The other characteristic of the basset horn is that it has an extended range (down to low C written). Thus, the basset horn goes down to low F (below the bass clef), a half step lower than the alto clarinet (which hits Gb). Many clarinet players drool over basset horns, and feel that the timbre is the ultimate clarinet tone. A basset clarinet also has a low C extension and plays in the key of A, and is alleged to also display the basset horn timbre (haven't heard one myself). In short, its a long A clarinet.
Date: Tue, 20 Aug 1996 23:45:45 -0400 (EDT)
From: drumming man <email@example.com>
Subject: Contra mouthpieces
My mouthpiece could be better for my EEb Contra Alto LeBlanc. It is a stock LeBlanc, and I'm sure it originally came with the horn. I have to cut down Contrabass reeds to fit it. Baritone reeds barely touch the rails.
Does anyone know a superb refacer for mouthpieces like this, and more importantly, does anyone have an idea where to buy alternate mouthpiece choices for a pig like this? Does anyone make mouthpieces for these horns, or is it only LeBlanc, LeBlanc and the other one.....oh yes...LeBlanc?

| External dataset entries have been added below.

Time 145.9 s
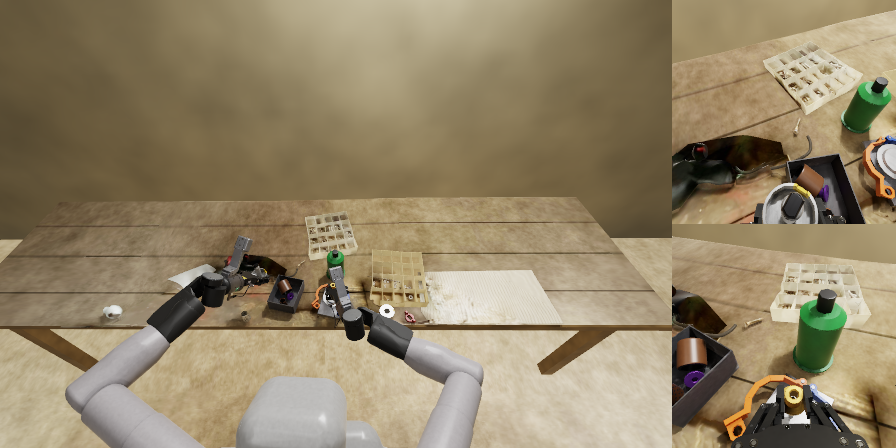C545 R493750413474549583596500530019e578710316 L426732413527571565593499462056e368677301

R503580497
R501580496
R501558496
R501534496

Everyone should go take lessons from Ben Goldberg in Oakland. He plays Bb and bass clarinet, and since I went and took a couple of lessons with him on my Contra Alto, he went out and bought himself one!! At least buy the CDs if you don't treat yourself to a thought-provoking lesson......
Well, the Woodwind & Brasswind lists EEb contralto mpcs by Bundy, Selmer (C, C*, and C**), and "Woodwind" ("fits Leblanc and Vito only"). I've been told that the Woodwind mpc is basically a Vito mpc. If you have a wide bore Leblanc, you may be stuck with Leblanc mpcs.
For refacing, I'd ask Clark Forbes. I know he makes soprano, bass and contra mpcs, so he may do refacing work as well. He subscribes on the clarinet list, and I have his address around somewhere....
Date: Wed, 21 Aug 1996 11:30:24 -0700 (PDT)
From: Philip Neuman <firstname.lastname@example.org>
I think every ophicleide player I've talked to pronounces the name of the instrument differently. I've always pronounced it the way you suggested (OAF-uh-klide) but I've heard others say AWF-uh-kleed. I imagine that Germans would say OAF-ih-klide-eh and the French oaf-y-klay-eed. Perhaps the French pronunciation is the original since the inventor, Jean-Hilaire Aste (Halary) was French. The Spanish word for the inst. is "figle".
On another subject, I don't know if I mentioned that our brass band, Pioneer Brass, has a CD out called "A Pioneer Brass Christmas" on Gagliano that has solo feature pieces for two contrabass reed instruments. One is "Let it Snow" for contrebasse a anche or reed contrabass and 5 brass (which ends on the low DD) and the "Echo Carol" for slide reed subcontrabass and 5 brass. The slide reed subcontrabass is an instrument I built which is in essence a slide rackett that looks like a very narrow, short trombone. Its lowest note is EEEb (the first Eb below the piano), making use of an "underblown" range that some crumhorns and racketts have as well, depending on the reed. I have not yet read a satisfactory explanation for existence of this range which is about a 5th below the fundamental. Any ideas?
I like it! "Senor, es a figle!"
The slide reed subcontra sounds fascinating as well. I'm ordering the CD as soon as I find the Contrabass-L digest where you provided that info...
As for the suboctave, I'll open up my (well-used) copy of A. Benade's "Woodwinds and their Acoustics" this weekend... I know that bassoonists can play notes below the instruments range as multiphonics: some fingerings produce beat frequencies in the range of F-G below the horn's lowest Bb, and with practice one can minimize the (generally obnoxious) higher partials of the multiphonic (if desired ;-) ). Perhaps there's a similar explanation for cylindrical bore instruments?